WASHINGTON, July 16 (Xinhua) -- The U.S. Food and Drug Administration (FDA) said Wednesday that federal investigators have found more than 300 vials containing biological agents in a long-forgotten storage room in one of its labs, where vials of live smallpox were also discovered earlier.
The FDA said in a statement the July 1 discovery in its lab, located at a campus of the National Institutes of Health, actually included "12 boxes containing a total of 327 carefully packaged vials labeled with names of various biological agents such as dengue, influenza, Q fever, and rickettsia."
Of these vials, six labeled "variola," commonly known as smallpox, along with ten other samples "with unclear labeling," were transported safely and securely in a government aircraft to a high-containment facility in Atlanta in the state of Georgia, the U.S. regulator said.
At least two of the six smallpox samples have already been tested and were still viable, U.S. health officials have said.

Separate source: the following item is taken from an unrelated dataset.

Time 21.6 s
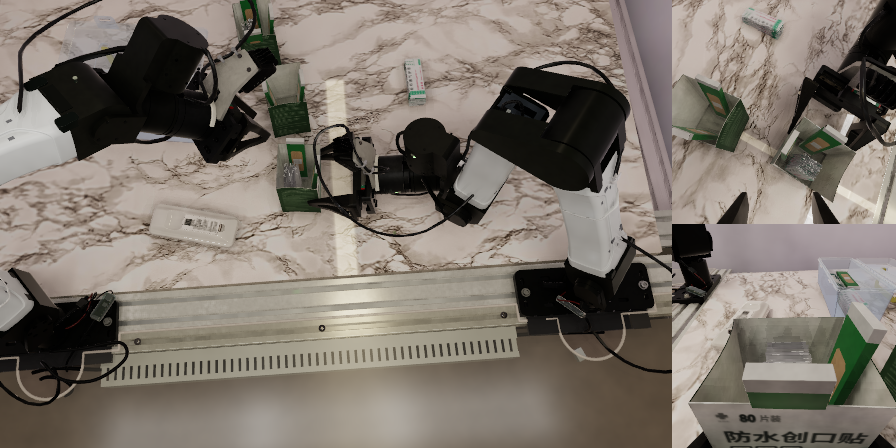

Thirty-two other samples were destroyed at the NIH facility, including 28 labeled as normal tissue and four labeled as " vaccinia," the virus used to make the smallpox vaccine, the FDA said.

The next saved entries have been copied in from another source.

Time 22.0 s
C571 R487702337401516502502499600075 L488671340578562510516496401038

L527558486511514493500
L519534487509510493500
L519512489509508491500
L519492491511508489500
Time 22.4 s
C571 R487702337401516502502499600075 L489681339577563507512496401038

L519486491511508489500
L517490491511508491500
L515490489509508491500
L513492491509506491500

The remaining 279 biological samples have been transferred to the U.S. Department of Homeland Security's National Bioforensic Analysis Center for safeguarding, it said.
"While an investigation continues regarding the origin of these samples, this collection was most likely assembled between 1946 and 1964 when standards for work with and storage of biological specimens were very different from those used today," the FDA said. "All of the items labeled as infectious agents found in the collection of samples were stored in glass, heat-sealed vials that were well-packed, intact, and free of any leakage, and there is no evidence that anyone was exposed to these agents."
The FDA stressed that overlooking such a sample collection "is clearly unacceptable" and that it has begun a thorough review of all common cold storage spaces.
"The agency is in the process of reviewing its policies and procedures in order to implement a corrective action plan so that potentially hazardous samples are never overlooked in the future," it added.
The FDA statement came hours after Tom Frieden, director of the U.S. Centers for Disease Control and Prevention, testified about several recent lab safety lapses involving smallpox and other pathogens at a congressional hearing.
"These incidents should never have happened, and the lack of adequate procedures and oversight that allowed them to happen was totally unacceptable," Frieden said. "With the recent incidents, we recognize a pattern at CDC where we need to greatly improve the culture of safety, and I am overseeing sweeping measures to improve that culture of safety."